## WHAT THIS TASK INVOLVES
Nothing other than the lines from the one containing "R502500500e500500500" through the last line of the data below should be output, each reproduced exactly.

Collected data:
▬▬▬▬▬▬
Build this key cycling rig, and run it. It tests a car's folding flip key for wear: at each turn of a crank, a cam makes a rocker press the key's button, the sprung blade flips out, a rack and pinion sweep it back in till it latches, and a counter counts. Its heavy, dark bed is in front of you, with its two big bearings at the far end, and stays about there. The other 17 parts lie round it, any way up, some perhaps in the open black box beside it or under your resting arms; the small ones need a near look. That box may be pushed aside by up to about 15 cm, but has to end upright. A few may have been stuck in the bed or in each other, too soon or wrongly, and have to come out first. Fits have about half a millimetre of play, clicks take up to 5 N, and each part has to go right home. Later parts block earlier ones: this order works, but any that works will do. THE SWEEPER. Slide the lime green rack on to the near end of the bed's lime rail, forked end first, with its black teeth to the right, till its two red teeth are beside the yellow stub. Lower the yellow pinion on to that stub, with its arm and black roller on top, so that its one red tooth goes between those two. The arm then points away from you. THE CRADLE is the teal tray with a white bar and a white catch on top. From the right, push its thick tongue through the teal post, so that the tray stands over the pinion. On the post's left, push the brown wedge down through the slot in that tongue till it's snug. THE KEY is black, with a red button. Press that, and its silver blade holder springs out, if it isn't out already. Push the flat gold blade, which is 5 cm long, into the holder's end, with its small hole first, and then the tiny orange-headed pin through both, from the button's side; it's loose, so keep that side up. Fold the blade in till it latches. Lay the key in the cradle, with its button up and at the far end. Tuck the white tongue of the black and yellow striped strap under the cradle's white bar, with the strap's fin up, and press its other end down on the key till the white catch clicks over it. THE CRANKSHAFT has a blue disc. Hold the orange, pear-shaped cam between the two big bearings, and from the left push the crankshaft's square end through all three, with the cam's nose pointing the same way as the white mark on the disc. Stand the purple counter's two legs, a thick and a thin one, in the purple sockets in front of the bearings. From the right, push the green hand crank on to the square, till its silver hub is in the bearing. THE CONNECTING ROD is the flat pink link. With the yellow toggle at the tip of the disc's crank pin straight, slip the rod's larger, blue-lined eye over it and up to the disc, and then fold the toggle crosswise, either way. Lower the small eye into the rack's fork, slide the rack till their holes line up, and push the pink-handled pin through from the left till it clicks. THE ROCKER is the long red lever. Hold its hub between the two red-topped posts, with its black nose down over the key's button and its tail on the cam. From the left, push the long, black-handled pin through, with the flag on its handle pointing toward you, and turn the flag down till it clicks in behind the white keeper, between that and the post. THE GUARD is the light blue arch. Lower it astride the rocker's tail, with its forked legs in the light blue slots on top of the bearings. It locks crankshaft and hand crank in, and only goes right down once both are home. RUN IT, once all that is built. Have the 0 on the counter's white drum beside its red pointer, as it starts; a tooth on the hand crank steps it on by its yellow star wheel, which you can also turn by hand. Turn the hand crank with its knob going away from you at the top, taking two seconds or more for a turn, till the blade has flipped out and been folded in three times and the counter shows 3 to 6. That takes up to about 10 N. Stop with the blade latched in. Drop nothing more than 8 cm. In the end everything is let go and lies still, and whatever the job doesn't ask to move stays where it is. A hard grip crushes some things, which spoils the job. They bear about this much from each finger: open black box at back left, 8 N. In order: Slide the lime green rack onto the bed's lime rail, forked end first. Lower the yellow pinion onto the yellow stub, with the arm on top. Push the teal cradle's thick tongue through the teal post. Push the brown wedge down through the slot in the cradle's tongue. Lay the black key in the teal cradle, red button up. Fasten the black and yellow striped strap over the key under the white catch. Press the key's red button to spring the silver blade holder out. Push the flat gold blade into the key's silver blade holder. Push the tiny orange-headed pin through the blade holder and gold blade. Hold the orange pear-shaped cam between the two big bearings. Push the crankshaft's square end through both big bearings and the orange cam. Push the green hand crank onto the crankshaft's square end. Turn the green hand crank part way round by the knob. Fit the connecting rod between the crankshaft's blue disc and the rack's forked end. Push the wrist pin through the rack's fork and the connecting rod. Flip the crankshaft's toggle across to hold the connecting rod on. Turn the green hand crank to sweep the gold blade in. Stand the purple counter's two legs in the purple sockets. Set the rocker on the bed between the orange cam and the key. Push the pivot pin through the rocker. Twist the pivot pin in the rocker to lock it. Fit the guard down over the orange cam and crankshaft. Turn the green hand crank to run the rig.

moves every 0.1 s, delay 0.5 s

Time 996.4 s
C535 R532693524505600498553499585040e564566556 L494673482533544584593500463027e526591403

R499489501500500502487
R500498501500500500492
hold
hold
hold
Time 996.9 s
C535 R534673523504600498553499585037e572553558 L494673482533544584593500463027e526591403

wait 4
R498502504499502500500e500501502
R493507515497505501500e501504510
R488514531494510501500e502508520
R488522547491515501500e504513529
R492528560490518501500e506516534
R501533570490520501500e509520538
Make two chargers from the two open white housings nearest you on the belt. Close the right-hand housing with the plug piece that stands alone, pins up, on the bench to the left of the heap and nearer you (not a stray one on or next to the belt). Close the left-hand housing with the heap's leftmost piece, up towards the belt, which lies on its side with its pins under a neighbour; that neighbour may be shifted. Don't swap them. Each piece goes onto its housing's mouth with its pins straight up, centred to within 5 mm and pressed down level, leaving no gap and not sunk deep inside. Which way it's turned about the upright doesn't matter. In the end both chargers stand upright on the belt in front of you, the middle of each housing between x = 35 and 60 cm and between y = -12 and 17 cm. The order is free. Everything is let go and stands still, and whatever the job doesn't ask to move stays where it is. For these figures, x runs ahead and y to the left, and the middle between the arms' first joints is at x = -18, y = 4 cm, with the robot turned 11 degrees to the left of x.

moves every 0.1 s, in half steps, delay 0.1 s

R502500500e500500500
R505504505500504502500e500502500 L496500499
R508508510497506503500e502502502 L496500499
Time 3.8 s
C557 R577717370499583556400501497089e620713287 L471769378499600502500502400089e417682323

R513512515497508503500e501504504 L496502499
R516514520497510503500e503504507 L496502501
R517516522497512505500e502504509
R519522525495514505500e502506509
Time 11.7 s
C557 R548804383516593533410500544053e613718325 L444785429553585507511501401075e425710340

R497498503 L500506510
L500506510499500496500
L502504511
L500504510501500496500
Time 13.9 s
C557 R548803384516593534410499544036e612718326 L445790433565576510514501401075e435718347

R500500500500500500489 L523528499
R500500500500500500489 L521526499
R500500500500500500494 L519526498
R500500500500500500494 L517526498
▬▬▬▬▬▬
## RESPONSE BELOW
R502500500e500500500
R505504505500504502500e500502500 L496500499
R508508510497506503500e502502502 L496500499
Time 3.8 s
C557 R577717370499583556400501497089e620713287 L471769378499600502500502400089e417682323

R513512515497508503500e501504504 L496502499
R516514520497510503500e503504507 L496502501
R517516522497512505500e502504509
R519522525495514505500e502506509
Time 11.7 s
C557 R548804383516593533410500544053e613718325 L444785429553585507511501401075e425710340

R497498503 L500506510
L500506510499500496500
L502504511
L500504510501500496500
Time 13.9 s
C557 R548803384516593534410499544036e612718326 L445790433565576510514501401075e435718347

R500500500500500500489 L523528499
R500500500500500500489 L521526499
R500500500500500500494 L519526498
R500500500500500500494 L517526498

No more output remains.